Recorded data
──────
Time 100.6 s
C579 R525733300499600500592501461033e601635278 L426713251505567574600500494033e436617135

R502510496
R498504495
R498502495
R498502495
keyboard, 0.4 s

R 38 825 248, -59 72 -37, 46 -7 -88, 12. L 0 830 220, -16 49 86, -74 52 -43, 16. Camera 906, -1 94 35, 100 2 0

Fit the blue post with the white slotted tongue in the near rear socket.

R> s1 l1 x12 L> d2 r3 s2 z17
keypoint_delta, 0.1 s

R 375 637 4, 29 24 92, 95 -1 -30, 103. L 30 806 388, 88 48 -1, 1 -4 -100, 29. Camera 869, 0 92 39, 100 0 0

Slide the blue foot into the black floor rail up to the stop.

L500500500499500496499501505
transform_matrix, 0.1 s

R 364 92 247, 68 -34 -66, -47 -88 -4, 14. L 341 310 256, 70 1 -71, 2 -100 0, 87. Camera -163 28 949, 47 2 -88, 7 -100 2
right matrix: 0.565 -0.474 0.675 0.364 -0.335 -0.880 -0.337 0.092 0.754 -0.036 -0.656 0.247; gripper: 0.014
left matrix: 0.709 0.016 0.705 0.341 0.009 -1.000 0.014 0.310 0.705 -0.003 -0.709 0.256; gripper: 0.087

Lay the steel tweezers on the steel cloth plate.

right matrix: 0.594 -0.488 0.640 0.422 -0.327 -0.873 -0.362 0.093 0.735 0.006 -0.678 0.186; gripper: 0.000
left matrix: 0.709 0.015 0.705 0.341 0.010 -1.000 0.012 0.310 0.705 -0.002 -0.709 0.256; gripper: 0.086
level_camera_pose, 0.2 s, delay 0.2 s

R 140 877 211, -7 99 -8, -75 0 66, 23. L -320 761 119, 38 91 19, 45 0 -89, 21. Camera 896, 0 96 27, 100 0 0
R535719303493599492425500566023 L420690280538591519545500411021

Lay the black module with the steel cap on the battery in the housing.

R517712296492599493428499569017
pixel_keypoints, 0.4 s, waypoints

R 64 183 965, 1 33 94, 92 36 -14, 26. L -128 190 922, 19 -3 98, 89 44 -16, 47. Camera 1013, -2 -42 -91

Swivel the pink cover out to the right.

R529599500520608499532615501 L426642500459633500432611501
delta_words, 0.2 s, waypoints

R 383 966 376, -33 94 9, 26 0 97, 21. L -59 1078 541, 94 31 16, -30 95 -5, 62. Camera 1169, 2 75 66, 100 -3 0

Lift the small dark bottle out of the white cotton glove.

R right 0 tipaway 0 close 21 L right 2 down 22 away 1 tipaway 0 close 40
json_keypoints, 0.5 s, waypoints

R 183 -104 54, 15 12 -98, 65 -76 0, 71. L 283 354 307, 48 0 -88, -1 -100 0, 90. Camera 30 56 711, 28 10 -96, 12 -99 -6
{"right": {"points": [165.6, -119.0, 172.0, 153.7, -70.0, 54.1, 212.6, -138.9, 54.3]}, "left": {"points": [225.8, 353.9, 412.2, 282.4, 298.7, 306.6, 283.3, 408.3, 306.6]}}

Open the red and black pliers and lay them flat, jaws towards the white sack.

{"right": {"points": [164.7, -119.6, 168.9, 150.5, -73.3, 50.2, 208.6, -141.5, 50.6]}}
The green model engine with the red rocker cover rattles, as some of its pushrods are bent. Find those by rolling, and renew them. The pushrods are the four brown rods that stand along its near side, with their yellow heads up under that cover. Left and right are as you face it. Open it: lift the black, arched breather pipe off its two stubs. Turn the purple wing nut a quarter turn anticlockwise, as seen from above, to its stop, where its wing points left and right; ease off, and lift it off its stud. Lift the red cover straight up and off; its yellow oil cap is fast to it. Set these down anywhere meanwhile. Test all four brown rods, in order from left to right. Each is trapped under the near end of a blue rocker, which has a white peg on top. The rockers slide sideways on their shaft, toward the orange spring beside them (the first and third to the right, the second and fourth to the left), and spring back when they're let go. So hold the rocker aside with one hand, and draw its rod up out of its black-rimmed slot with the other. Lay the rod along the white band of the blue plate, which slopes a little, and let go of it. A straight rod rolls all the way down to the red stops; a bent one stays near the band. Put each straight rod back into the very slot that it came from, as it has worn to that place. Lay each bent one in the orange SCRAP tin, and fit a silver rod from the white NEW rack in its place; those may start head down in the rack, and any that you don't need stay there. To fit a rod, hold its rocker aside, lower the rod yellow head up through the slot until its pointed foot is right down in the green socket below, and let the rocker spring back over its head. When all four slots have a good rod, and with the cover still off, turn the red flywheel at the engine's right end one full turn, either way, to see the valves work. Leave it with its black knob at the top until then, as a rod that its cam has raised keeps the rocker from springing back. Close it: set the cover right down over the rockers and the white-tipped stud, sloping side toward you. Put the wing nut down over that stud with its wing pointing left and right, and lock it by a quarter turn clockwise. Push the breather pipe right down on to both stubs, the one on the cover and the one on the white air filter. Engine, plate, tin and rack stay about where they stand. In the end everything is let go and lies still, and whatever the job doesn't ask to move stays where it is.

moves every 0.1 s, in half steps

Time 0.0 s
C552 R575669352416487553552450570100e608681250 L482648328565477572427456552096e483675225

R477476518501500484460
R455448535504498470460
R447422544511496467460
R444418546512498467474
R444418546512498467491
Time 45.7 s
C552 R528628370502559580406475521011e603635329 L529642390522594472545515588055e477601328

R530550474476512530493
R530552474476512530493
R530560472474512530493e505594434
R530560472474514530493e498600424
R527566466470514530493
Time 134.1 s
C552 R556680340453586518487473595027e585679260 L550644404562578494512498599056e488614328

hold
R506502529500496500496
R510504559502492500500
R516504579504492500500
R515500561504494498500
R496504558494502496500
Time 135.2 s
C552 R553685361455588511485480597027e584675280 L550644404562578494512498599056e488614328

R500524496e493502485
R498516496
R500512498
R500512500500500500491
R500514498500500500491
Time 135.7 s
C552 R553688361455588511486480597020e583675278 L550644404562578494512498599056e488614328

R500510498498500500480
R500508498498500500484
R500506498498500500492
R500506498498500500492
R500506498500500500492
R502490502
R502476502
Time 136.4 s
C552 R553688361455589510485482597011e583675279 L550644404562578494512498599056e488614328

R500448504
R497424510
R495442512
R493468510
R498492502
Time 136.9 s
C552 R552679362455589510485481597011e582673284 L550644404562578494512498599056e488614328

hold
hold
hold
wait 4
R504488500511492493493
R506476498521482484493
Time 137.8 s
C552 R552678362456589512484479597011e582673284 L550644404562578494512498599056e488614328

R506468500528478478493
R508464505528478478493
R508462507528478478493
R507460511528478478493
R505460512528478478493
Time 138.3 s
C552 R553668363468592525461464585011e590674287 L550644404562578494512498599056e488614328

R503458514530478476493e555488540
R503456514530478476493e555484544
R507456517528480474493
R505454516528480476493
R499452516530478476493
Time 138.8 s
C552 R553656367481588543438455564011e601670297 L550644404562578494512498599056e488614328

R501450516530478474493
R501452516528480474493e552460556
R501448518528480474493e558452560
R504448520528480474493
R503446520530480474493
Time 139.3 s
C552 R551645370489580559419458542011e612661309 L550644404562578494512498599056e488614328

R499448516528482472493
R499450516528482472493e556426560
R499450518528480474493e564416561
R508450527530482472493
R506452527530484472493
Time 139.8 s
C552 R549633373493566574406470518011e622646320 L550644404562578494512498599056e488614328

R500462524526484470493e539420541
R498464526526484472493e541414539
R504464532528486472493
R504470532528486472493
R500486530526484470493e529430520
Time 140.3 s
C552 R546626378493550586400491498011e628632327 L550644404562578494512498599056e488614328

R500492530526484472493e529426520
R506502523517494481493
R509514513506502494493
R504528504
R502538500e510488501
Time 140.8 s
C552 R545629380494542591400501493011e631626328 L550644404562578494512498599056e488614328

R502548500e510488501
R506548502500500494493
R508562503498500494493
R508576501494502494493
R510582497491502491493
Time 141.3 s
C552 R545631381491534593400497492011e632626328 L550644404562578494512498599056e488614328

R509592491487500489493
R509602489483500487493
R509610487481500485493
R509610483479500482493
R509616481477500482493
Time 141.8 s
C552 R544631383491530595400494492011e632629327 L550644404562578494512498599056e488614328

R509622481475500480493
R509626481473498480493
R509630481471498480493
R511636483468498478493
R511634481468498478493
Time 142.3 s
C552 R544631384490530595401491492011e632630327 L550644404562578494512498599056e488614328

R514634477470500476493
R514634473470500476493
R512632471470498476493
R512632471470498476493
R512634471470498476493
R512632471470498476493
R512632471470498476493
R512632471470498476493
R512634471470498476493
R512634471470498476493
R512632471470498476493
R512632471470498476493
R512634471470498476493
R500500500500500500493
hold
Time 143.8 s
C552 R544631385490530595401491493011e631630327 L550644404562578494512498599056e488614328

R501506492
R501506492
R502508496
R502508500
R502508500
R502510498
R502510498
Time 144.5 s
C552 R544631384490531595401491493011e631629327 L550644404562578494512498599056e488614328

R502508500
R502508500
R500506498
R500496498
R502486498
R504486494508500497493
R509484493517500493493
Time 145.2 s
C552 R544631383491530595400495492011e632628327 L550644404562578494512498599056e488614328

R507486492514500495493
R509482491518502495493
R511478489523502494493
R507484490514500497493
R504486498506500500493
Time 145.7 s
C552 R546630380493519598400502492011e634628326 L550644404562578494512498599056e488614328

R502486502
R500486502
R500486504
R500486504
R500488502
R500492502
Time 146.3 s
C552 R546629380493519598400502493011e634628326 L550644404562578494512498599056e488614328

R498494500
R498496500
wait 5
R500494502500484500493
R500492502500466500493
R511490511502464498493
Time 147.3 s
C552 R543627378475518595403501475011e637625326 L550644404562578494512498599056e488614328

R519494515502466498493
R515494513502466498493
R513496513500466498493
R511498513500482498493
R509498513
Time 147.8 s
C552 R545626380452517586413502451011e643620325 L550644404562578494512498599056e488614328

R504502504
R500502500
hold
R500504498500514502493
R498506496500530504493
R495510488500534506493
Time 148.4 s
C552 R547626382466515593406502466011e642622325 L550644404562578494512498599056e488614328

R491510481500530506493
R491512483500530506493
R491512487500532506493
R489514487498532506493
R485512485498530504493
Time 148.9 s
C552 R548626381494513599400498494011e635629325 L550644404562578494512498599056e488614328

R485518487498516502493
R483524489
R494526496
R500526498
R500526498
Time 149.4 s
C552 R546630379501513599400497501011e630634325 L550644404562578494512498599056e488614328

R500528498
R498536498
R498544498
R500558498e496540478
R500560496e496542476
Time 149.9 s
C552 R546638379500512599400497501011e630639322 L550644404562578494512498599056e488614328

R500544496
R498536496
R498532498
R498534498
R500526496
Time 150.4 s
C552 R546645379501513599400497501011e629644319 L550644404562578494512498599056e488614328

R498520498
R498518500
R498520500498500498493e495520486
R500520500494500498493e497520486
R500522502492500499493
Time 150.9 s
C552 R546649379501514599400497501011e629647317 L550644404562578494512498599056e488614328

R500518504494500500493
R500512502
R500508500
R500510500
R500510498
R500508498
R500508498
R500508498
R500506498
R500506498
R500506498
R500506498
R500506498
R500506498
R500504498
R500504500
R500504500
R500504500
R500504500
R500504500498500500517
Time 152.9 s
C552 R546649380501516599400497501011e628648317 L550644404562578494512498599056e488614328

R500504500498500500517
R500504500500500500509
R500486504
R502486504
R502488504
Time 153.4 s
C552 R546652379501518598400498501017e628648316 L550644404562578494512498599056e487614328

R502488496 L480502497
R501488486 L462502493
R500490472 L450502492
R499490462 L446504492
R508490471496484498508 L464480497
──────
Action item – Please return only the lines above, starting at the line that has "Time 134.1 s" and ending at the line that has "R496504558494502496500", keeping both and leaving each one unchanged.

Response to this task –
Time 134.1 s
C552 R556680340453586518487473595027e585679260 L550644404562578494512498599056e488614328

hold
R506502529500496500496
R510504559502492500500
R516504579504492500500
R515500561504494498500
R496504558494502496500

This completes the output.